Understand that the chart depicts the % of stocks for each Market Index by “bucket” of 0.1 slices making 12 in all, and also the % Above and Below 0.5, the Middle Bollinger Band, and NOT the %B of the Indexes themselves, which are usually higher as I have shown you several times before.

The first point to note is that it is nine days since December 10th, so we have three days of cloth on that score before the market should correct, OR we move to a higher level!  We have not long to wait on that score.  Look back at the previous notes if you don’t follow that logic.  There is a lot to take in, but let me direct you to look at the heat maps on the two “Average” lines which I highlighted in Yellow.  Note how the Dark Blue has slipped two Buckets to the left between the two timeframes.  Please understand that I maintain right now that the Markets are still positive, but it doesn’t take much imagination that if the next downward step were to come it would move the center of gravity still further to the left with the likelihood that Bucket >0.6 <=0.7 will be prominently higher than the rest. 

I told my HGSI supporters I would give them a clue that when that Bucket hits 17 (or higher), which is my oldest grandson’s age, watch out below.  I’m sure you are wondering where on earth did that piece of logic come into play, and I offer you the next chart which shows the Heat Maps for four Market Indexes:

I have highlighted with a dotted red line the critical area where the market Indexes all hit “17” or greater before the pause to refresh occured.  The numbers are shaded in gray.  By the way, if you really want to see the numbers more clearly, just click in the window of the chart and it should open up larger in a separate window.  Better yet, use Snagit to capture the picture and you can blow it up to whatever size suits you.

Now let’s zero in on the S&P 1500 and look at the Pie Charts and Spikes for the period 11/11/2010 to 11/16/2010 to show how the  shape changed dramatically within four days as Box # 8 (>0.6 <=0.7) moved through two days of peak at 18 and 17, respectively, and then the dramatic shift to the left on 11/16/2010, where the Bears were once in control of the Market for the Two Week Pause to Refresh period.
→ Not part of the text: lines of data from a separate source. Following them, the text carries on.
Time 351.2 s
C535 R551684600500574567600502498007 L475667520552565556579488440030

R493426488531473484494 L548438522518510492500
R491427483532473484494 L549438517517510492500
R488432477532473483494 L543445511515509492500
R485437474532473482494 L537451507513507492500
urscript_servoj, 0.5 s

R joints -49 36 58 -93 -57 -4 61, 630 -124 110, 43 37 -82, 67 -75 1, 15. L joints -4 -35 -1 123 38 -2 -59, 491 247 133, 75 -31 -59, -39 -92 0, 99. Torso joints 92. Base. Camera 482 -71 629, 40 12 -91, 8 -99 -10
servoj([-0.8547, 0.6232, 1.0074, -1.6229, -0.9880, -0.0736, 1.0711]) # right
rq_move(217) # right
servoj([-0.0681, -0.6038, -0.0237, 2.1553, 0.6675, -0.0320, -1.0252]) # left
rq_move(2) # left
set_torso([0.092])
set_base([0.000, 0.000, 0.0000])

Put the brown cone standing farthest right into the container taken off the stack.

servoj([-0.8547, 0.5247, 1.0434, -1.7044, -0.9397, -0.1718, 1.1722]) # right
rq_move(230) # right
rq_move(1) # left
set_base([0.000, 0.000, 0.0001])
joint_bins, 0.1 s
The next chart unfolds the strengths and weaknesses from the peak in 11/4/2010 down through the valley for two weeks and back up again these past three weeks.  As my new found friend, Joe, points out, we have hit our head against a wall at the 81:19 level several times recently, and we are right at that mark as we speak.  Note that I have highlighted the “23” in the bucket just before the famous one to watch and that number of 23 is higher than any previous one when the Market was at 81:19…suggesting that we are weaker right now.  There must be a holding of the fort on Monday to take the Market higher or we look for the now famous 17% in bucket #8.
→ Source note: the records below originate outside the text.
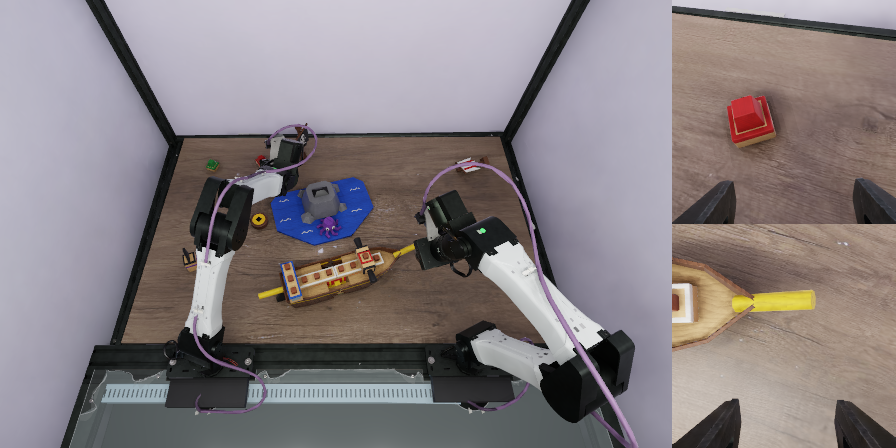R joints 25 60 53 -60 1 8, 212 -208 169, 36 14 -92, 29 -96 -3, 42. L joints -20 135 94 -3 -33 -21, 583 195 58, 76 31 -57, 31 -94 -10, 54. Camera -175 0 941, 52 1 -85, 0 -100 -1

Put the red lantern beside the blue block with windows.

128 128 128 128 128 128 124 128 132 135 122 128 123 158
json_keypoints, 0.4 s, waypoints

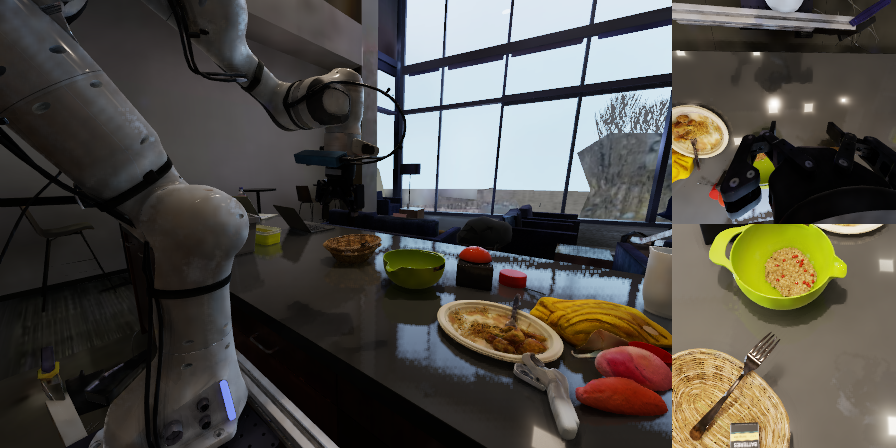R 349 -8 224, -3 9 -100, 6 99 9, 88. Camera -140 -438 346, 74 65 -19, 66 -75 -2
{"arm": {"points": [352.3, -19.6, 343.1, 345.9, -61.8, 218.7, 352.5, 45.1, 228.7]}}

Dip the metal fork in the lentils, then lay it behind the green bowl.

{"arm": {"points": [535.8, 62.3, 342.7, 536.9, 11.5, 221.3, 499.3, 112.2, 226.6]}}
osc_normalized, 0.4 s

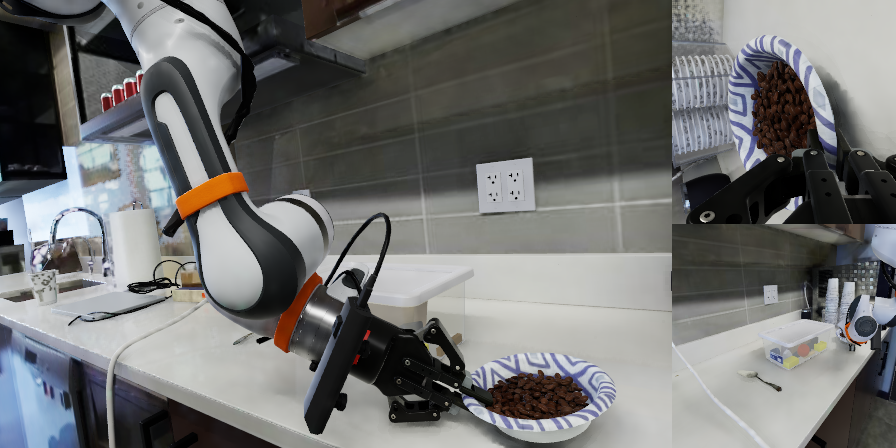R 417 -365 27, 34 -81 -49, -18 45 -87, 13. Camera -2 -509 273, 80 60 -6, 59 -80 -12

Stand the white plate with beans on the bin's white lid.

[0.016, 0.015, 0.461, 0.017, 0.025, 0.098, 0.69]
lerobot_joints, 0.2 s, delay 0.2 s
In the next two charts, I show you how easy it is to watch for this phenomenon using HGSI software and it becomes even easier when you use the NDX and the OEX in the Major Market Components Folder, since they both have 100 stocks and the percentages fall into place immediately.

So what then are the High, Middle and Low Road Scenarios:

High Road:  An Immediate bounce play this week, with the Nasdaq ultimately reaching 2700 and then 2727 which would give reasonable targets for the High Jump.
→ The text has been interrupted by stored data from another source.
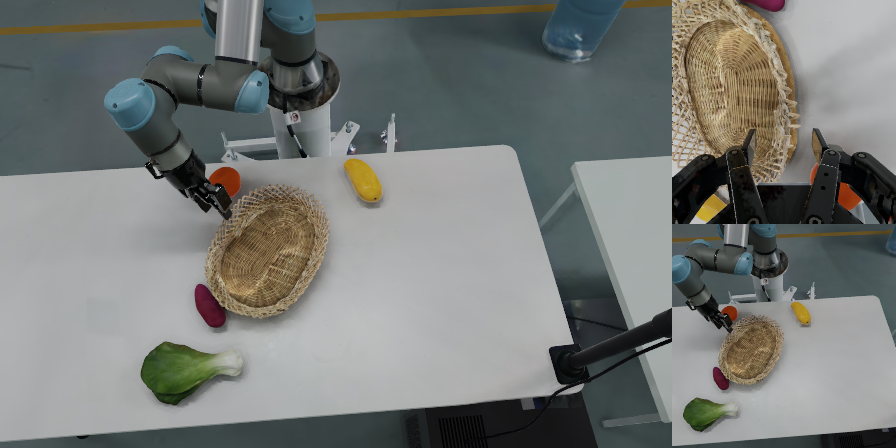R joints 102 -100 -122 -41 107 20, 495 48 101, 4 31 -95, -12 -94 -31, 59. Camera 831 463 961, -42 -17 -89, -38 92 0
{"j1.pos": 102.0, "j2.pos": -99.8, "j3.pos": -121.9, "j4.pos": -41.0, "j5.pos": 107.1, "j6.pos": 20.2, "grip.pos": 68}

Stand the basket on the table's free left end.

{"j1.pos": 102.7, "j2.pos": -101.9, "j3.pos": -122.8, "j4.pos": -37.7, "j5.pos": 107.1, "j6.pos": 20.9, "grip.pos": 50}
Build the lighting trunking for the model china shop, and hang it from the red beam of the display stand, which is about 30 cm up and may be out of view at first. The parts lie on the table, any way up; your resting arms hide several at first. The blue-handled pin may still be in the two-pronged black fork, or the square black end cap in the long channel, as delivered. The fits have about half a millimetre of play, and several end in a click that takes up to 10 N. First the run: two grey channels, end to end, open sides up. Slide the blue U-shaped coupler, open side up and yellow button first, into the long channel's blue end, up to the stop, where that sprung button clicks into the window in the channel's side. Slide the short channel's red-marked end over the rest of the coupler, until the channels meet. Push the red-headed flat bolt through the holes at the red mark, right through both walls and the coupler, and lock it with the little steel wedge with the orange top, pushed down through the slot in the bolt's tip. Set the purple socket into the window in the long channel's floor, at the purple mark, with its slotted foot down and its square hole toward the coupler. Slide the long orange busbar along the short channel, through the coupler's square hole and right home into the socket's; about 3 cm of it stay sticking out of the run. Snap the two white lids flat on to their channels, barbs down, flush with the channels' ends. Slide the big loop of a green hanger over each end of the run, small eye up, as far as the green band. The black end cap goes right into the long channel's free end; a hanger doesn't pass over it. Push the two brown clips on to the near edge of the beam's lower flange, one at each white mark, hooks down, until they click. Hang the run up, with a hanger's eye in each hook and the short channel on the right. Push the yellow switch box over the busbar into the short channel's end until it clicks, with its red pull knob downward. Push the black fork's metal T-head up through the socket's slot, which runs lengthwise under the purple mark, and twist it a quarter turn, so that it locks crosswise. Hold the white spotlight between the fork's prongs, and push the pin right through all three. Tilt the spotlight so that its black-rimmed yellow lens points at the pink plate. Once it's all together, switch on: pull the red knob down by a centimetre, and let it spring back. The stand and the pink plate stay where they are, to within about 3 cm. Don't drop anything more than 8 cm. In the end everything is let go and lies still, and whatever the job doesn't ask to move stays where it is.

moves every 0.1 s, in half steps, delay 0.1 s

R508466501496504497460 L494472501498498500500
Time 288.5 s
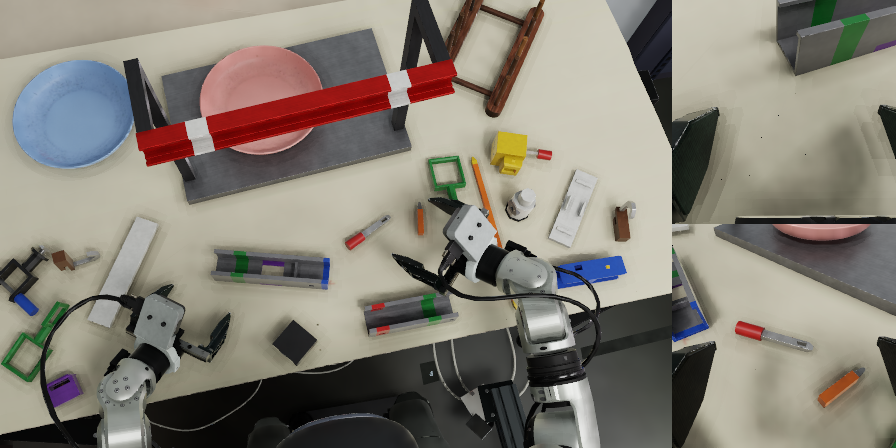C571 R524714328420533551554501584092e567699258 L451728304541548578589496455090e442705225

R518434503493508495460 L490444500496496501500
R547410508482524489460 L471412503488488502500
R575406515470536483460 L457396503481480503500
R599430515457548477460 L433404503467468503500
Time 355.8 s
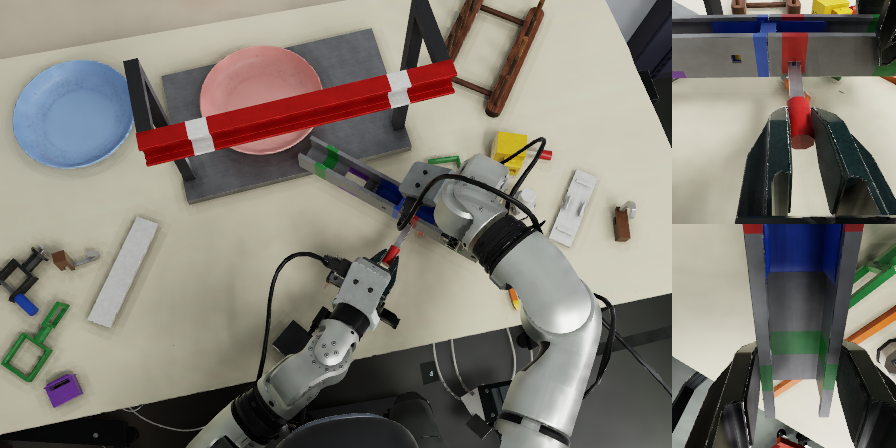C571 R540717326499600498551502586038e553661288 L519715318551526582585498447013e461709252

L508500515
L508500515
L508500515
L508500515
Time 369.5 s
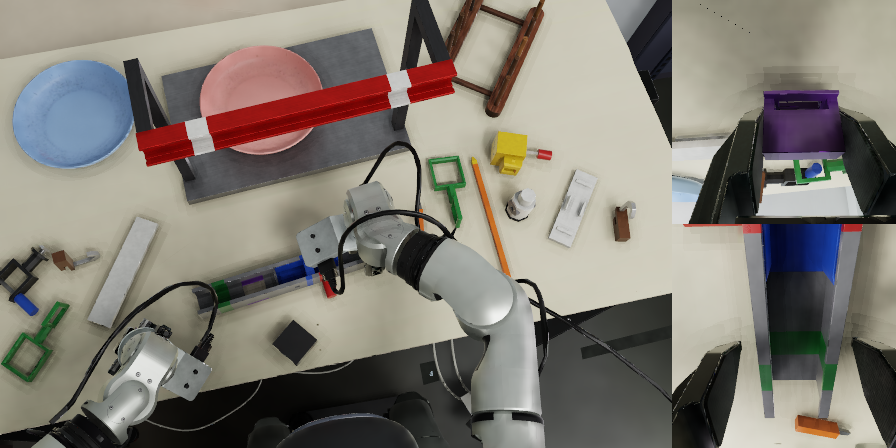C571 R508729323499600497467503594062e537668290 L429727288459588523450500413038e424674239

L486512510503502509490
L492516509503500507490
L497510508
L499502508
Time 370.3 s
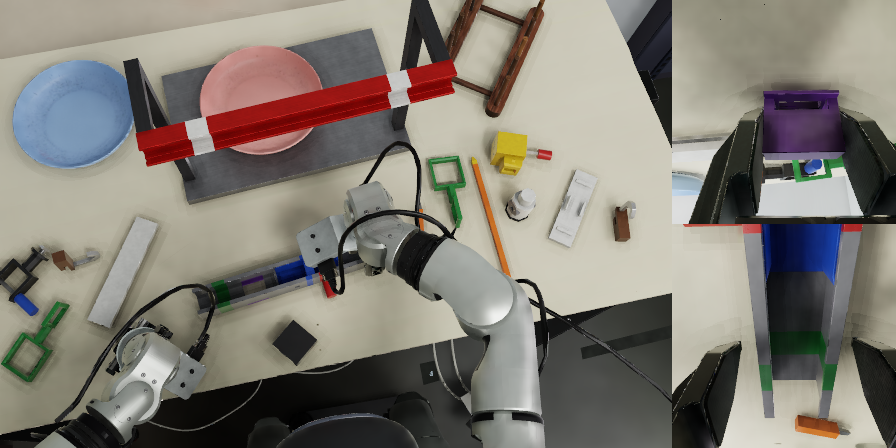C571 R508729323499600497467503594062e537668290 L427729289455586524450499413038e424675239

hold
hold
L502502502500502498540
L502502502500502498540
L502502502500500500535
Middle Road:  The tug-o-war continues with little ground being given up through the first week in January, and most likely a move to the downside depending on world events.

Low Road:  The observed weakness continues and we trot down with both the 12 Drummers Drumming and the count of 17 in Box #8 fulfilling our Sherlock Holmes Fly-Specking!

Now we have done our homework and we let the Market tell us where we are headed with one finger on the Eject Button!

Best Regards to you all.  Ian.

Copyright © 2007-2010 Ian Woodward
Disclaimer: Commentaries on this Blog are not to be construed as recommendations to buy or sell the market and/or specific securites. The consumer of the information is responsible for their own investment decisions.